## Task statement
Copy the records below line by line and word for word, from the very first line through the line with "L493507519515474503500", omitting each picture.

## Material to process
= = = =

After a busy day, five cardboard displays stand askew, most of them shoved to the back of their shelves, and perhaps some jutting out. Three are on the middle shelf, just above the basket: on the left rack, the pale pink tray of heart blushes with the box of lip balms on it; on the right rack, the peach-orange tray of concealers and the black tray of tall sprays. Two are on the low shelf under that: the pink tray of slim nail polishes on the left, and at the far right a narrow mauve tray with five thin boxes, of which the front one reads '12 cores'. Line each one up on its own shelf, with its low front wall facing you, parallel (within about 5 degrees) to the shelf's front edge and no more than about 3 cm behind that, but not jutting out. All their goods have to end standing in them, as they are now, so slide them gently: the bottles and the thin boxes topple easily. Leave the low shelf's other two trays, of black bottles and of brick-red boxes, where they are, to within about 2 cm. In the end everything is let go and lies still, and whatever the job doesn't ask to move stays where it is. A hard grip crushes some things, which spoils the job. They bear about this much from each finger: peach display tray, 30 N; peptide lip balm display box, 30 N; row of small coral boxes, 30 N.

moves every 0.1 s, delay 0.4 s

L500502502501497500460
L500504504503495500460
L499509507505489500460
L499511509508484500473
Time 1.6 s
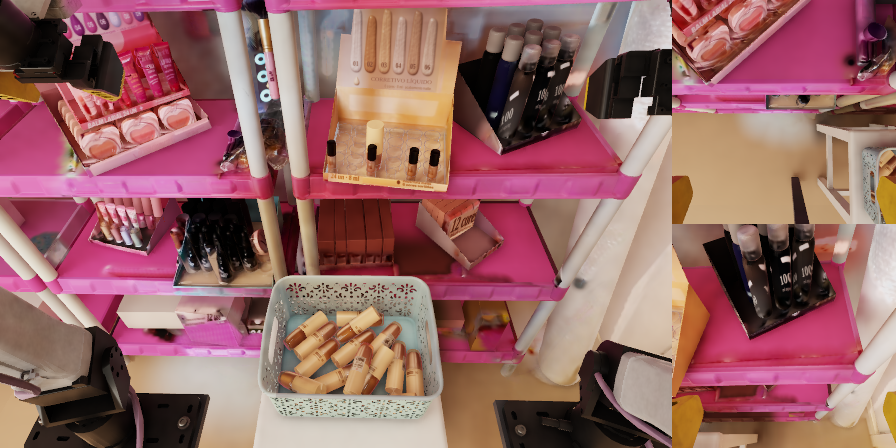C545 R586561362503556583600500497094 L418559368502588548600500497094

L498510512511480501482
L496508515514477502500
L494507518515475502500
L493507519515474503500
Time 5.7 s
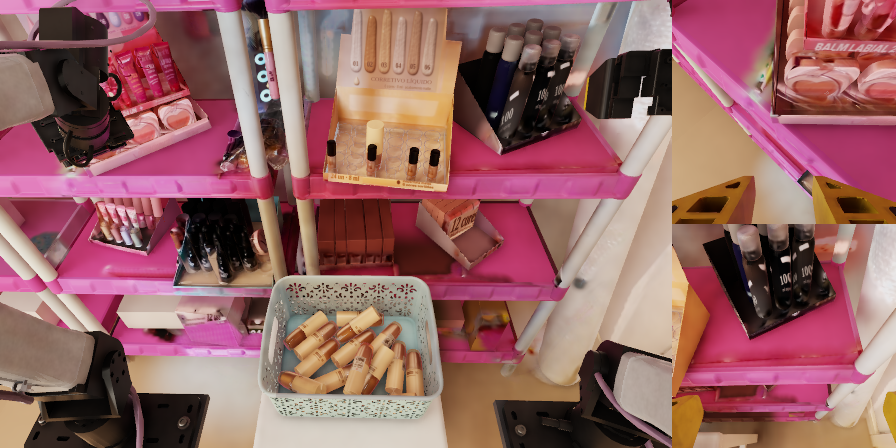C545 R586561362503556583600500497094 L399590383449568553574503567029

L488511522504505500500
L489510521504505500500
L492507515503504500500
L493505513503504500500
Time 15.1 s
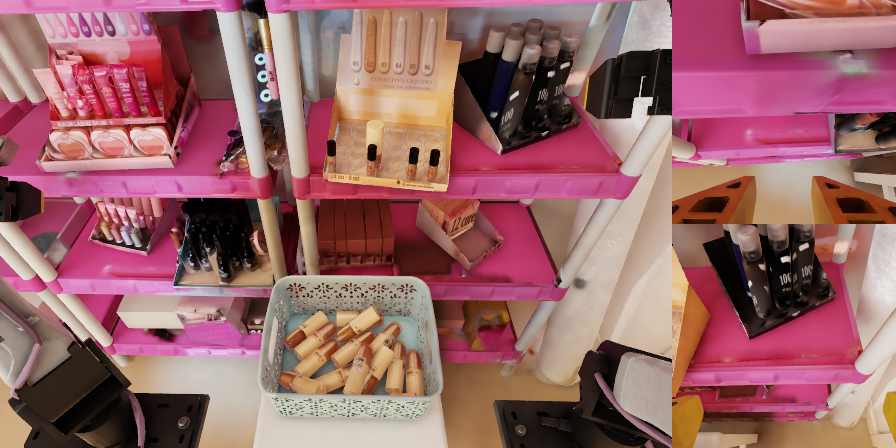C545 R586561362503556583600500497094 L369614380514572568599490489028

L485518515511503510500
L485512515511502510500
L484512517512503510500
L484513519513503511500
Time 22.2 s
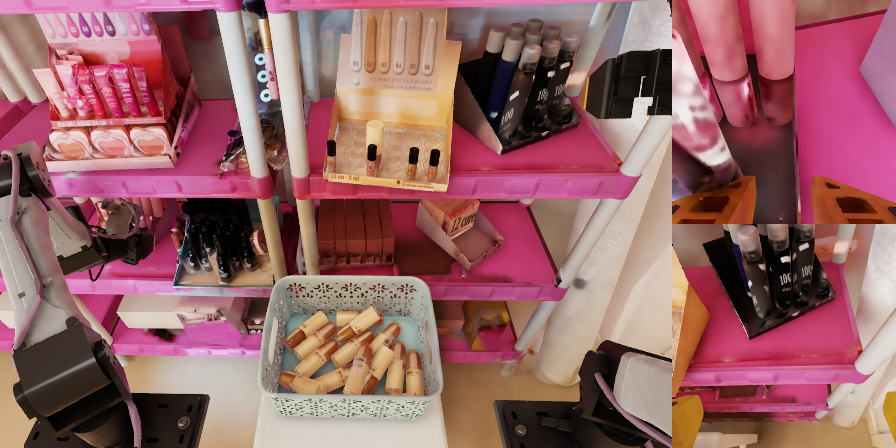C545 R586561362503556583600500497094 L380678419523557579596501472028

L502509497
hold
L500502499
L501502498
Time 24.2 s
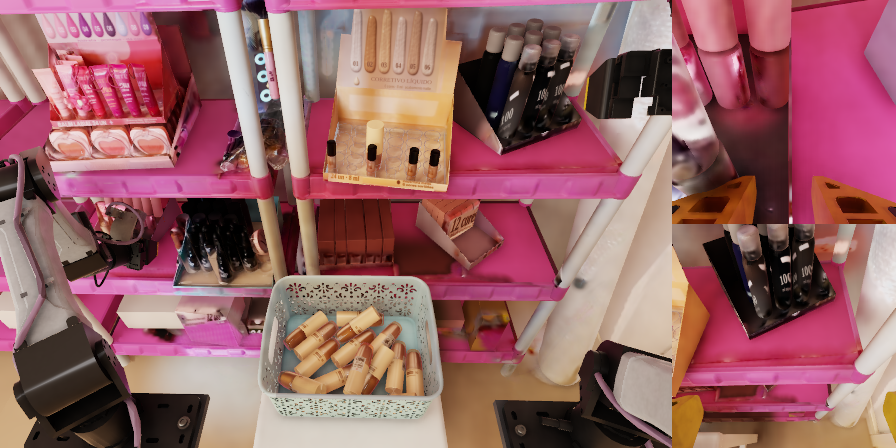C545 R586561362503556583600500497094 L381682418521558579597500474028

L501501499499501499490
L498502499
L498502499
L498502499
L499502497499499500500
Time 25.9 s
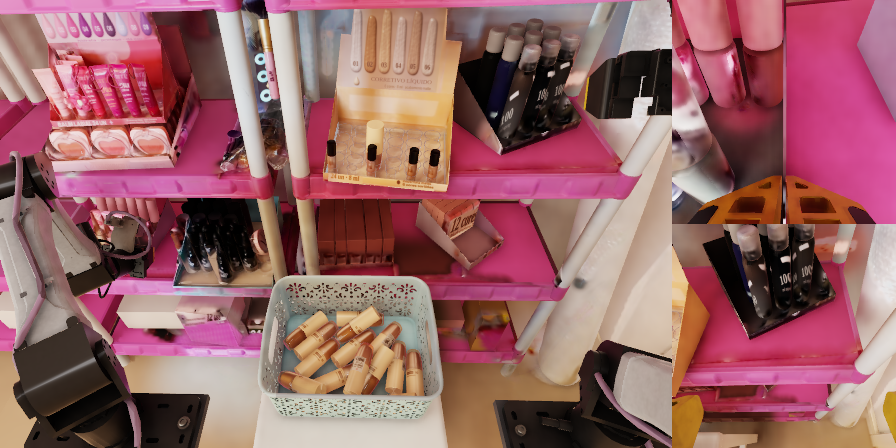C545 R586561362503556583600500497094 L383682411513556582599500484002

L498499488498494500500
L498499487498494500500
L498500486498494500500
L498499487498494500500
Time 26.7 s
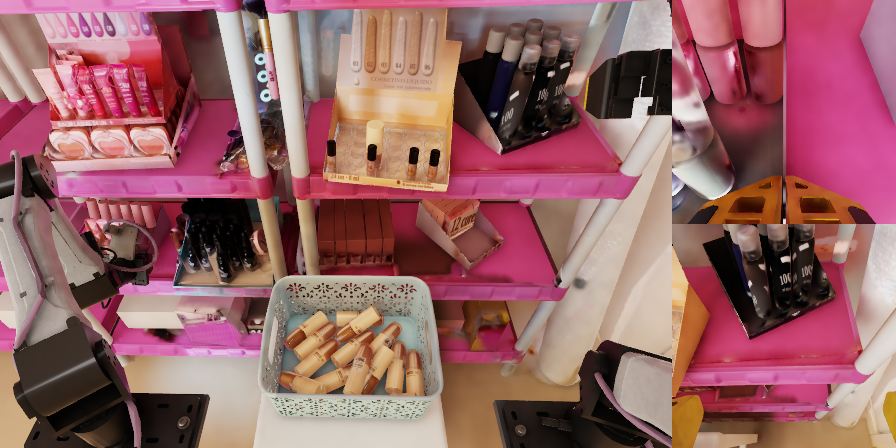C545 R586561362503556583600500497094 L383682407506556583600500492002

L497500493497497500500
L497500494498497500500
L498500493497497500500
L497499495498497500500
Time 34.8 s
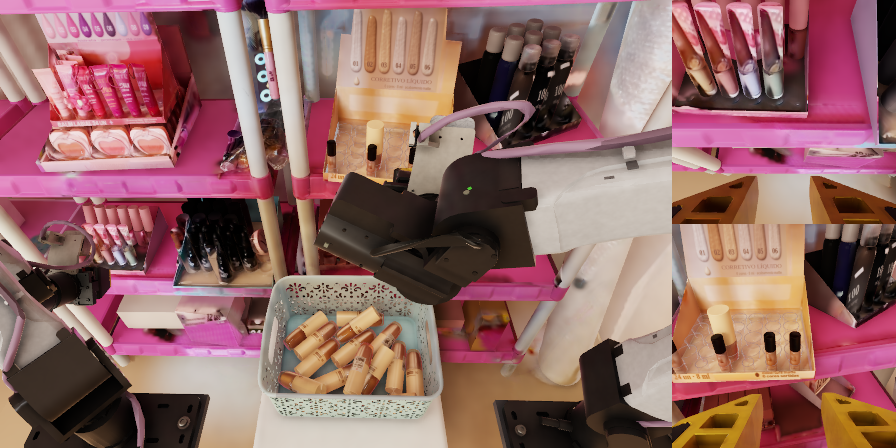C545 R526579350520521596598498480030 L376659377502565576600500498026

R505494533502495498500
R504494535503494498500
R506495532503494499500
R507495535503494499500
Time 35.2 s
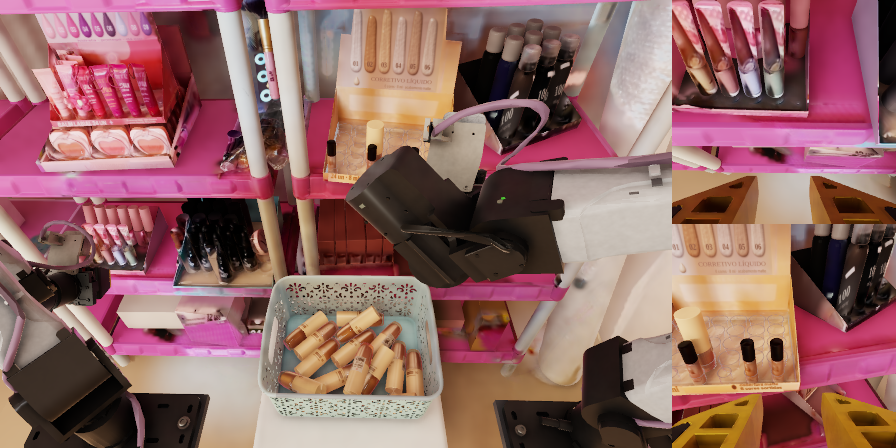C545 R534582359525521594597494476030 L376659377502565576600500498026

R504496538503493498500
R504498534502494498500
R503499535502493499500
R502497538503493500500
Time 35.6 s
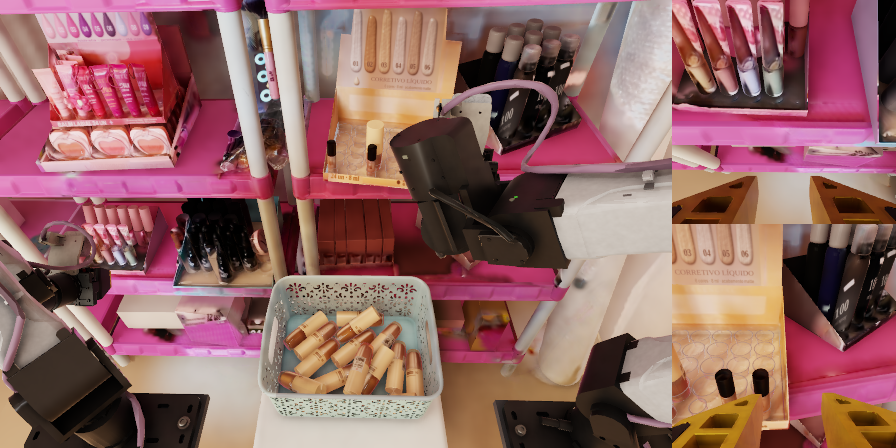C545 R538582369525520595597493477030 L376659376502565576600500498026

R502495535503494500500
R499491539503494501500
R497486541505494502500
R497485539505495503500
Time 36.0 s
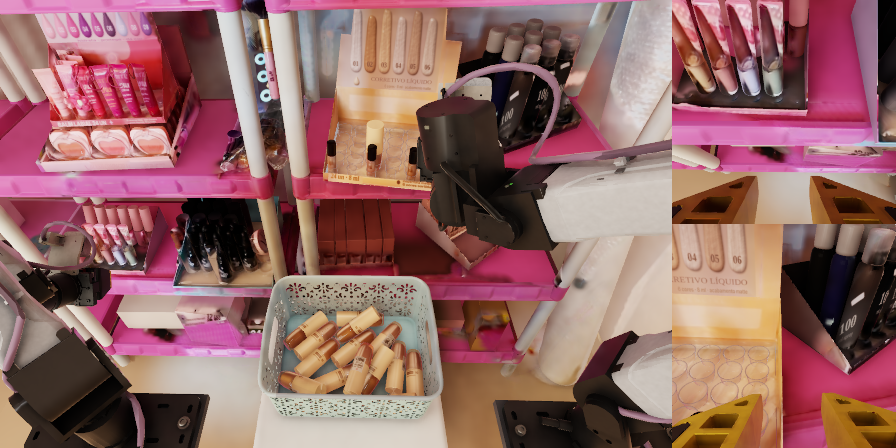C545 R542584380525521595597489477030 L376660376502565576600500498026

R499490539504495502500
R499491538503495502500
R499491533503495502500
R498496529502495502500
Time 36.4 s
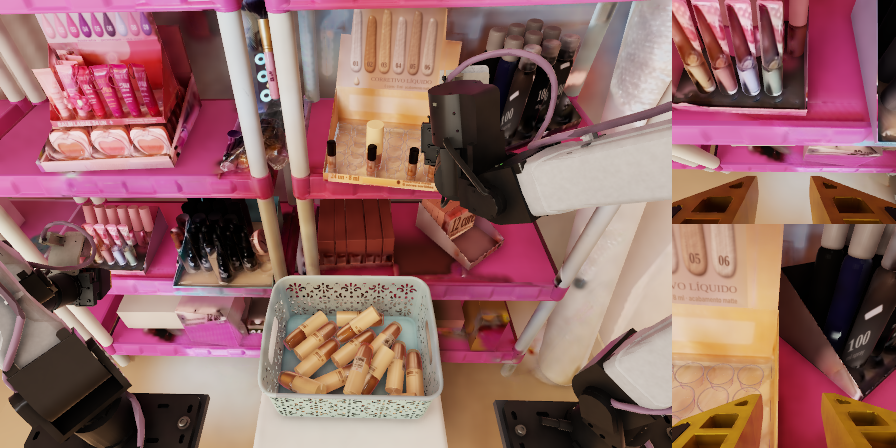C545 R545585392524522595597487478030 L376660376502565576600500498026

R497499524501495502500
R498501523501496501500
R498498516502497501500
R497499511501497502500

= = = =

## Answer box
After a busy day, five cardboard displays stand askew, most of them shoved to the back of their shelves, and perhaps some jutting out. Three are on the middle shelf, just above the basket: on the left rack, the pale pink tray of heart blushes with the box of lip balms on it; on the right rack, the peach-orange tray of concealers and the black tray of tall sprays. Two are on the low shelf under that: the pink tray of slim nail polishes on the left, and at the far right a narrow mauve tray with five thin boxes, of which the front one reads '12 cores'. Line each one up on its own shelf, with its low front wall facing you, parallel (within about 5 degrees) to the shelf's front edge and no more than about 3 cm behind that, but not jutting out. All their goods have to end standing in them, as they are now, so slide them gently: the bottles and the thin boxes topple easily. Leave the low shelf's other two trays, of black bottles and of brick-red boxes, where they are, to within about 2 cm. In the end everything is let go and lies still, and whatever the job doesn't ask to move stays where it is. A hard grip crushes some things, which spoils the job. They bear about this much from each finger: peach display tray, 30 N; peptide lip balm display box, 30 N; row of small coral boxes, 30 N.

moves every 0.1 s, delay 0.4 s

L500502502501497500460
L500504504503495500460
L499509507505489500460
L499511509508484500473
Time 1.6 s
C545 R586561362503556583600500497094 L418559368502588548600500497094

L498510512511480501482
L496508515514477502500
L494507518515475502500
L493507519515474503500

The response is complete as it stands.